Горбуны1.Калашниковы - страница 48



Вот что ты выберешь – быть живым и молчаливым или мертвым и разговорчивым? Ну сначала разговорчивым, а потом мертвым? Вот и я думаю, что лучше живой и молчаливой… Такого варианта, как разговорчивой и живой нет, жизнь не предоставила.

Все думали, что я нежилец. И Виолетта Генриховна, и мои одноклассники и однокурсники, и, наверное, американцы, и даже моя мама. И дружит со мной нельзя, и привязываться ко мне нельзя. Кто же привязывается к живому трупу? А если я расскажу свою тайну, то убьют и меня, и их. Они все думали, что меня скоро похоронят, и все готовились меня хоронить. Такие свидетели, «из первых» вообще не выживают. И людям вокруг было так легче ко мне не привязываться, если выживу – ничего особенного, а если умру – им проще это будет пережить.

Полицейские даже делали ставки, когда меня убьют или отравят опухолью. Вот только я не умерла… Где-то не ушла в суицид.

Даже Виолетта Генриховна для себя одной популярной песне про девочку-призрака присвоила мое имя. И каждый раз, когда ее слышала, думала обо мне. Такие, как я, не выживают. Сегодня девочка, одна из любимых учениц, завтра призрак. Это я. И моя жизнь или скорая смерть.

Тогда свидетелей убивали пачками, раковыми опухолями, работорговцы сотрудничали с полицией в том числе. Что именно меня, как свидетеля массового похищения детей, или столкнут под мусороуборочную машину, или перережут трамваем, или зарежут в канаве. То, что я выжила, череда случайностей. И опухоли разыгрывали, но меня пронесло… Сначала я думала, что не доживу до десяти, потом до двадцати. И никто из знакомых не думал, что я доживу до двадцати пяти в принципе. Только я думала иначе. Вернее, я вообще ни о чем не думал, просто жила, и надеялась, что все само собой образуется, как и случилось в итоге… Лучше сильно не драматизировать и на своем свидетельстве не зацикливаться. Лишний раз не задумываться, а если задумываться, то жить не хочется… Это работорговля, там дети в рабстве. И в итоге у меня жизнь сама сложилась. Если так, конечно, можно сказать… Жизнь сохранилась точно! Если начинаешь драматизировать, то жить не хочется. У нас вузы тоже полны преступников, в вузе работаешь, тоже как по лезвию бритвы ходишь.

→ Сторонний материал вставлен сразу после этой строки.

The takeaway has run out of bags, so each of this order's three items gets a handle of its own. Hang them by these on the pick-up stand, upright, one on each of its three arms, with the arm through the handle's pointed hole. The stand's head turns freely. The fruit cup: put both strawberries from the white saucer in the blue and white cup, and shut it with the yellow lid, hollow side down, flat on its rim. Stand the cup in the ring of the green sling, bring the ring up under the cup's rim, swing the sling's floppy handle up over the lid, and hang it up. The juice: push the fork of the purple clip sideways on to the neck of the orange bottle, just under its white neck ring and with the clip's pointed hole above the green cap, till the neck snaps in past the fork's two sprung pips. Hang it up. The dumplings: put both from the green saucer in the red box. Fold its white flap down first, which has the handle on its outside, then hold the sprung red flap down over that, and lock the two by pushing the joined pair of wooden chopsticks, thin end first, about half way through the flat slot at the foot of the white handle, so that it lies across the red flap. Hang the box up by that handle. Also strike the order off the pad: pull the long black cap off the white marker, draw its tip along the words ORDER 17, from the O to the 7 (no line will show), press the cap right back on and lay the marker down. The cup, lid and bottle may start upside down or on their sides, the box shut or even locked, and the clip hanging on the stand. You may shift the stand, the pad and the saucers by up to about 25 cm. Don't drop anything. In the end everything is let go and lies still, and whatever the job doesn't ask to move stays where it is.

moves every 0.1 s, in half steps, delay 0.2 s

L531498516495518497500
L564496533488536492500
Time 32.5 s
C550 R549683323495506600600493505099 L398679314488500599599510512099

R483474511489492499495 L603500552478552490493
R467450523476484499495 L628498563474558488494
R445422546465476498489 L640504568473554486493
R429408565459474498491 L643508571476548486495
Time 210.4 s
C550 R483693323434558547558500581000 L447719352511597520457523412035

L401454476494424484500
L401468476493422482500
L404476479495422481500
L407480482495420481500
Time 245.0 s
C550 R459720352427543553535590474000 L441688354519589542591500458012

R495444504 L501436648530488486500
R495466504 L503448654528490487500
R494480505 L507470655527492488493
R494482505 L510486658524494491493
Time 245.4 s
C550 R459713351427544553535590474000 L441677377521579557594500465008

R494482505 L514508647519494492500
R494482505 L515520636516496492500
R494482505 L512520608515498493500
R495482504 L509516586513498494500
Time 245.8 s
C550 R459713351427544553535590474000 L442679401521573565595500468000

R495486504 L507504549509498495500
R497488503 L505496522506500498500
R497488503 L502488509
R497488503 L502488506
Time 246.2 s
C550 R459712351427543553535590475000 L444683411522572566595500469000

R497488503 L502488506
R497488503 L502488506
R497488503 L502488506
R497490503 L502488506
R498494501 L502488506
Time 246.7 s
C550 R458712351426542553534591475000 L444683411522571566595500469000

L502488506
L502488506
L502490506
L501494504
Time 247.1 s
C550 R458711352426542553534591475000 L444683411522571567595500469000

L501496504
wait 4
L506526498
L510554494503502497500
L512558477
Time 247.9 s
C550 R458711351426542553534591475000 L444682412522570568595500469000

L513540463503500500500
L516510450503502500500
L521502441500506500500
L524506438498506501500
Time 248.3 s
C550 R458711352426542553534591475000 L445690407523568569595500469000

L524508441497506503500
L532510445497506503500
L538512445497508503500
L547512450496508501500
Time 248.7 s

Можно и умереть, и показания не дать… В полиции показания и похоронить могут, потерять!Как говорят, главное, сохранить свидетелю жизнь. Для рабства лучше, когда кого-то из детей все-таки возвращают…И хорошо, когда кто-то из свидетелей остается жив… Тогда у рабов есть шанс на спасение, вернуться домой, в свой собственный дом… Так рабам легче жить в рабстве, зная, что их могут спасти и вернуть… Так легче переносить рабство…

Есть один способ вывести свидетелей из игр. Надо показать им самых крупных «шишек». За которых убивают. В моем случае братьев Хасама и Кайзека Нагайновых, принца Халима и «маму».

Принц Халим Хусейн Хусейн Третий был на вершине пирамиды рабства, как президент, главный организатор. Братья Нагайновы – как безжалостные исполнители в домах ужаса. Остальные – исполнители на местах. Али Рашид отвечал за Россию. Байсек, Алек-Казбек – за город Краснодар. Али Рашид правил балом из Казахстана, иногда приезжал в Россию, а Байсек и Алек на местах.

Принц Халим Хусейн Хусейн даже приезжал к Эдаму на американские встречи выражать почтение и жать ему руку. У принца были правильные мелкие черты лица, а само лицо обычное, продолговатое, принц был лопоухим. Он был хужощавый, росто выше среднего. И даже приезжал на встречи в национальном костюме, и мне чем-то напоминал смерть… Было в нем что-то пугающее, зловещее, в его хладнокровии и равнодушии ко всему, какой-то примороженности… Потом он еще раз приезжал с зашитыми ушами и накладным носом горбинкой, чтобы его никто не узнал, сделал пластическую операцию, потом часто операции делал. И в последний раз оставил свои первоначальные черты лица, у него начались проблемы с носом – часто нельзя делать пластические операции… И поменял третьем имя на Адам вместо Хусейна, чтобы нашему Эдаму тезкой быть, а потом еще на какое-то, но на какое уже не помню.